Menurut masalah yang ada diatas beberapa analisis yang bisa diamati adalah
1.) Lemahnya partisipasinya anggota, dikarenakan kurangnya kepedulian anggota akan kesejahteraan dan keberlangsungan operasional Koperasi.
2.) Kurangnya Permodalan, karena kurangnya kepedulian anggota maka berkurang pula masukan dana (modal) yang diperoleh.
3.) Pemanfaatan pelayanan
4.) Lemahnya pengambilan keputusan, karena dalam proses pengambilan keputusan ini terkadang masih ada campur tangan akan kepentingan pribadi.

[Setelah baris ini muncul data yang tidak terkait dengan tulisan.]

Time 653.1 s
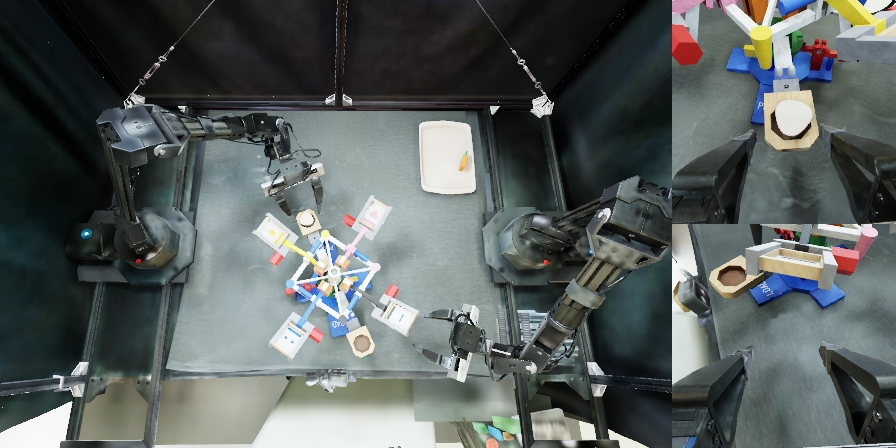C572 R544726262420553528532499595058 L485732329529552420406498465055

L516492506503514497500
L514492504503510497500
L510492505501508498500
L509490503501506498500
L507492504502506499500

5.) Lemahnya Pengawasan, dikarenakan pengawasan sangat jarang dilakukan tinjauan lapangan tapi hanya berdasarkan laporan dari badan pengurus.
6.) Manajemen Resiko, dikarenakan masih banyak  koperasi jarang memiliki manajemen resiko tapi hanya berdasarkan dari prosedur yang disepakati bersama oleh karena itu sebaiknya setiap koperasi memiliki manajemen resiko untuk meminimalisir kerugian dan beberapa risiko lainnya.

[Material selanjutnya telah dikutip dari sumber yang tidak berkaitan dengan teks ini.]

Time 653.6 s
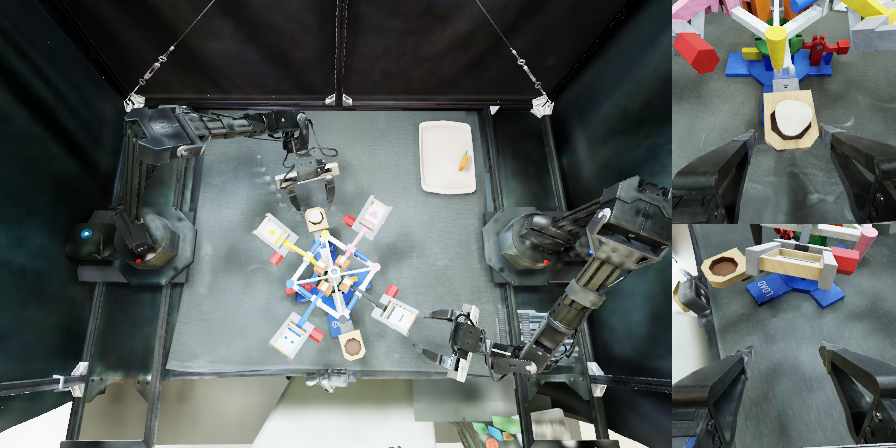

Dapat ditarik kesimpulan, yang harus dilakukan untuk menghadapi masalah tersebut yaitu mempersiapkan manajemen resiko misalnya mengurangi resiko yang ada contohnya : memenuhi kewajiban yang jatuh tempo dan memeriksa catatan-catatan keuangan yang ada, menghentikan atau mengurangi aktivitas pembiayaan, uang tunai yang ada tidak disimpan disatu tempat sebagian di bank sebagian di koperasi. Selanjutnya, meningkatkan kepercayaan. Dengan meningkatnya kepercayaan masyarakat akan bisnis koperasi hal itu akan semakin memudahkan koperasi merekrut anggota baru. Masyarakat akan berlomba-lomba menjadi anggota koperasi karena sudah dikelola dengan manajemen yang baik dimana faktor manajemen resiko sudah melekat di dalamnya.